Introduction: Post-transplant lymphoproliferative disorders (PTLD) are rare but life-threatening neoplasms that can arise following organ transplantation. They are characterized by abnormal lymphocyte proliferation and are associated with immunosuppression and Epstein-Barr virus (EBV) infection. However, 30-45% of cases are EBV(-). PTLD occurs in about 1-2% of liver transplant (LT) recipients, usually occurring 11-56 months post-transplant. Symptoms include B-symptoms, organ dysfunction, and lymphadenopathy. Diagnostic modalities include EBV serology, CT, PET, biopsies, and immunohistochemistry. While reducing immunosuppression is the recommended treatment, other options include rituximab, chemotherapy, radiation, immunotherapy, and antiviral therapy.
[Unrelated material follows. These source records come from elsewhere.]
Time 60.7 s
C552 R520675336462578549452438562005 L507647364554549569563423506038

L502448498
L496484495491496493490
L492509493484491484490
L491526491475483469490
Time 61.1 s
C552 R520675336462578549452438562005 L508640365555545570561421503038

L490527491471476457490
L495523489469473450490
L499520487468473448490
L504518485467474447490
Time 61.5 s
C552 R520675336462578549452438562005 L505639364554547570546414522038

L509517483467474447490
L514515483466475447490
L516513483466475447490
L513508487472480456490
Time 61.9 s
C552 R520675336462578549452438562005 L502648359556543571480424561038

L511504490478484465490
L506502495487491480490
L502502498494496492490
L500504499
Case Description/Methods: 56-year-old male with a history of type 2 diabetes, stage III chronic kidney disease, cirrhosis secondary to hemochromatosis status post deceased donor LT in April 2014, and biliary stricture status post Roux-en-Y hepaticojejunostomy presented September 2021 with vomiting, failure to thrive, and abnormal labs. Labs revealed WBC 12.0, AST 82, ALT 43. CT abdomen showed a conglomerate mass of mesenteric lymph nodes measuring 3.4 x 3.0 x 2.7 cm in the right upper quadrant. Liver biopsy and flow cytometry confirmed diagnosis of monomorphic PTLD, specifically diffuse large B cell lymphoma type, EBV(-). Interestingly, the patient had EBV(+) serology prior to LT, with no evidence of reactivation post-LT. Additionally, there was a history of medication non-compliance, resulting in inadequate immunosuppression for most of the post-transplant period. Treatment options, including immunosuppression reduction and Rituxan versus R-CHOP, were discussed. Ultimately, the family chose supportive care.
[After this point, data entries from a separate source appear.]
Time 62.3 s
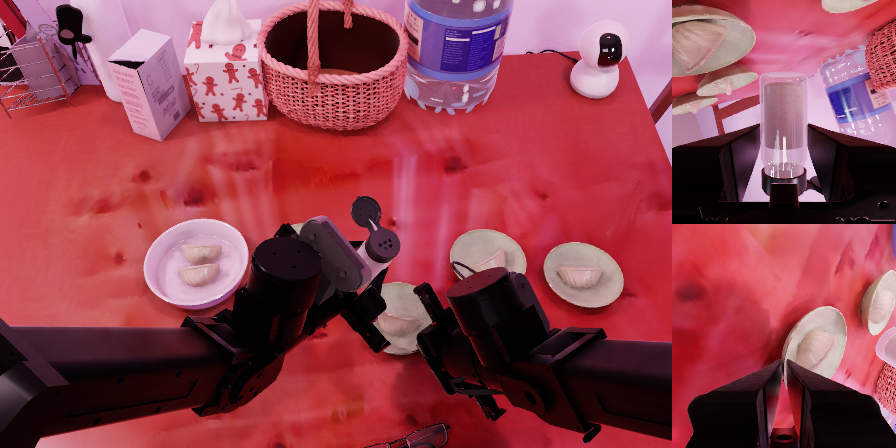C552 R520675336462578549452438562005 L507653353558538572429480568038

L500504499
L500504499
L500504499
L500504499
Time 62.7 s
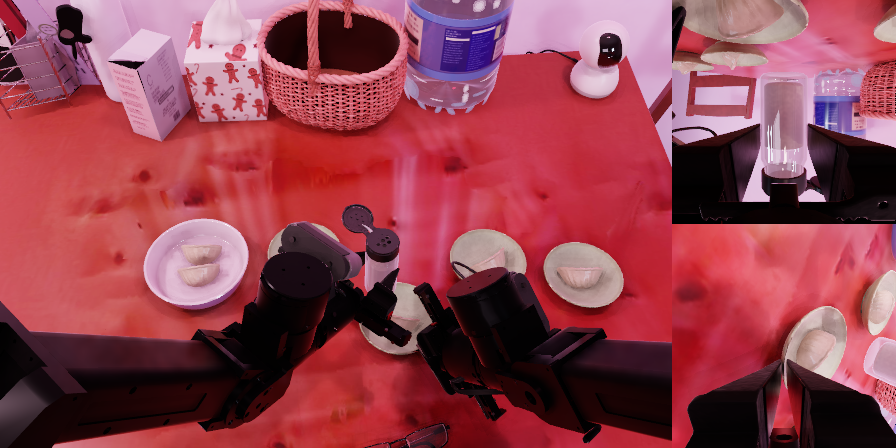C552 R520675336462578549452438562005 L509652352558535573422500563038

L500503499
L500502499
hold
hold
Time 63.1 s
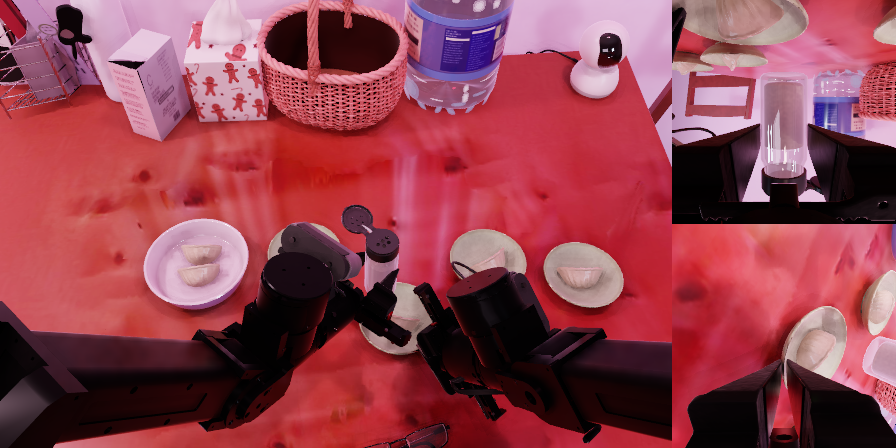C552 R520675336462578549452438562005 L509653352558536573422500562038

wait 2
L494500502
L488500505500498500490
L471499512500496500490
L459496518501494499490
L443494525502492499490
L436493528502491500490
Discussion: PTLDs are rare but serious complications in organ transplant recipients. This case highlights an atypical presentation of PTLD occurring 7 years after LT, particularly in EBV(-) morphologies. The patient's noncompliance with immunosuppression may have contributed to the unusual timing and morphological characteristics of the PTLD, despite EBV(+) serology. Given its high mortality, it is crucial to consider this condition in transplant patients presenting with non-specific symptoms and signs of lymphadenopathy years post-LT, especially in patients with immunosuppression noncompliance. Timely diagnosis and appropriate treatment interventions are essential for optimizing survival in these high-risk individuals.


Disclosures:


Anastasia Naritsin, DO¹, Umnia Shnawa, MD², Ahlam Alzoghoul, MD², Mohammad Almeqdadi, MD³. P1064 - Uncommon Presentation of Post-Transplant Lymphoproliferative Disorder in a Liver Transplant Recipient, ACG 2023 Annual Scientific Meeting Abstracts. Vancouver, BC, Canada: American College of Gastroenterology.